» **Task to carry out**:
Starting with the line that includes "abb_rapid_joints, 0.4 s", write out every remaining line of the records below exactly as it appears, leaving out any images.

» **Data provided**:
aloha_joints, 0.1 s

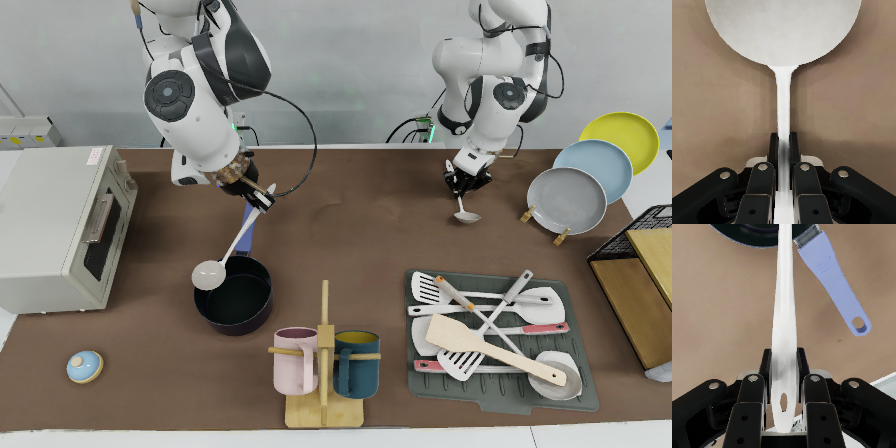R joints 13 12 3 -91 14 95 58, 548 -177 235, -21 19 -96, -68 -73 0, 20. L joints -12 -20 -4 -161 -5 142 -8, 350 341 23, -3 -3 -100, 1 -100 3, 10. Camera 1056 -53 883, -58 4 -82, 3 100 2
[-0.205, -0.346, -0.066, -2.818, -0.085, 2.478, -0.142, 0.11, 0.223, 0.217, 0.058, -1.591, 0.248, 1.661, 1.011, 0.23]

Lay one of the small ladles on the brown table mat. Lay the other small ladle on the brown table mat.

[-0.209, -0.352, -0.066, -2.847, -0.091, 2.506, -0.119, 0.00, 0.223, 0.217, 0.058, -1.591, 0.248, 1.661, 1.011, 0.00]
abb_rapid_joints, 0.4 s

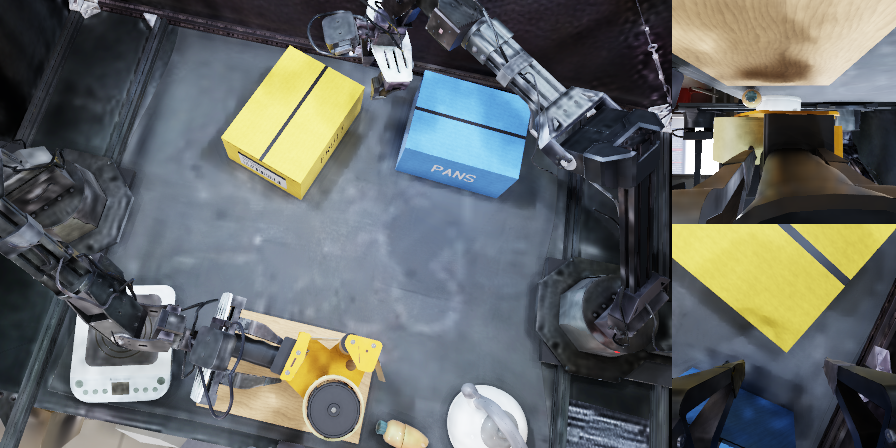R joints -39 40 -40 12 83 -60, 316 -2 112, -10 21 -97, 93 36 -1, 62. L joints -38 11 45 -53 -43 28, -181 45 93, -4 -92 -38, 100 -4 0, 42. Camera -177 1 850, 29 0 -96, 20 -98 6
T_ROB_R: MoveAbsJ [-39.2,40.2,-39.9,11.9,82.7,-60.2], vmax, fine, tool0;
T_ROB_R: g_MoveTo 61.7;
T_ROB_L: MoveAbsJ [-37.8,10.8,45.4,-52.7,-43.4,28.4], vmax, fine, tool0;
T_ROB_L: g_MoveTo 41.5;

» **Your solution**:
abb_rapid_joints, 0.4 s

R joints -39 40 -40 12 83 -60, 316 -2 112, -10 21 -97, 93 36 -1, 62. L joints -38 11 45 -53 -43 28, -181 45 93, -4 -92 -38, 100 -4 0, 42. Camera -177 1 850, 29 0 -96, 20 -98 6
T_ROB_R: MoveAbsJ [-39.2,40.2,-39.9,11.9,82.7,-60.2], vmax, fine, tool0;
T_ROB_R: g_MoveTo 61.7;
T_ROB_L: MoveAbsJ [-37.8,10.8,45.4,-52.7,-43.4,28.4], vmax, fine, tool0;
T_ROB_L: g_MoveTo 41.5;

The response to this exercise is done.